Categorization of Problems
The categorization of usability problems is also important. In the CUE-4 study, participants were asked to use predefined categories. The authors found that identical issues were sometimes classified as positive findings and sometimes classified as usability issues. In other studies, including previous CUE studies, evaluators were asked to define their own categories and scales. The language used to define problems will undoubtedly affect the way people, including clients, understand test results. It is important that categories be easily defined and understood by the development team.
In a study of heuristic evaluations conducted by Nielsen2, “double experts,” or usability experts with extensive knowledge of the specific domain being studied, performed better than usability professionals without domain expertise. It is sometimes suggested that usability professionals who become too knowledgeable about a device can lead test participants during the evaluation, but we have found that evaluators who take the time to understand a product will produce a better and more relevant list of issues than those who do not.
There is no hiding the subjective nature of providing recommendations. Nevertheless, this is a critical juncture in the process, one that represents a shift from research to solving problems. Some common problems include: overly vague recommendations, recommendations that are in direct conflict with business goals, recommendations that reflect personal opinion alone, and implicit recommendations.

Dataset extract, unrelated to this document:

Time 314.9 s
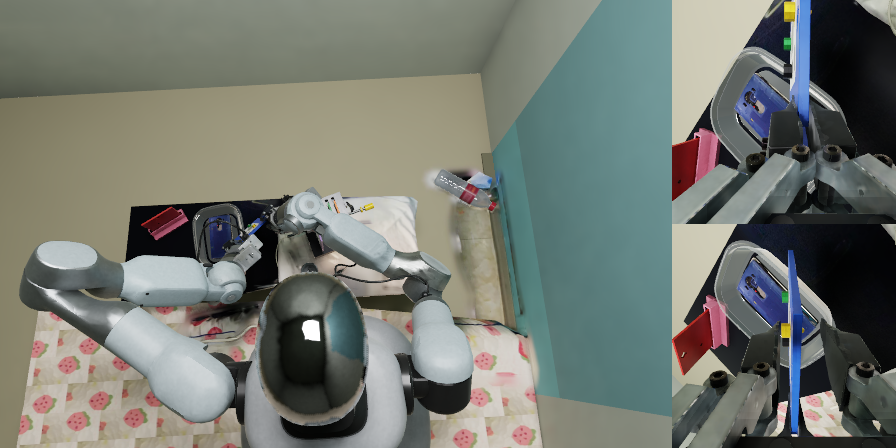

To avoid some of these pitfalls, it is critical that evaluators provide solid evidence for how a recommendation supports the issue that is uncovered. Similarly, we have found that recommendations are most useful when the usability team has been closely involved in the development process.
It is important to know that in a medical device summative report, third-party evaluators such as Farm are not supposed to suggest how an issue will be mitigated. We simply report the issue and provide the root cause from the user’s perspective. It is up to the device manufacturer to report to the FDA how they fixed the problem and re-tested the issue.
The Value of Usability Testing
According to available research, the results of usability testing and expert reviews can be inconsistent across evaluators. Fortunately, they can be made more reliable by applying rigor to various aspects of usability evaluations, including the test protocol and task selection. A usability evaluation, while based on the fundamental principles of behavioral science, is a tool used to provide better and safer products, and it should be judged on its ability to inform design change, to improve the user experience, and to improve the safety of medical devices. The science of evaluating products is not perfect, but if we keep the end goal in mind, we will have a better appreciation for the positive impact that usability evaluations have on product development.
1 Molich, R., & Dumas, J.S. (2008). Comparative usability evaluation (CUE-4). Behavior & Information Technology, 27(3), 263-281.
2 Nielsen, J., and Molich, R. (1990, April). Heuristic evaluation of user interfaces. CHI 1990 Proceedings, 249-256. Seatle, Washington.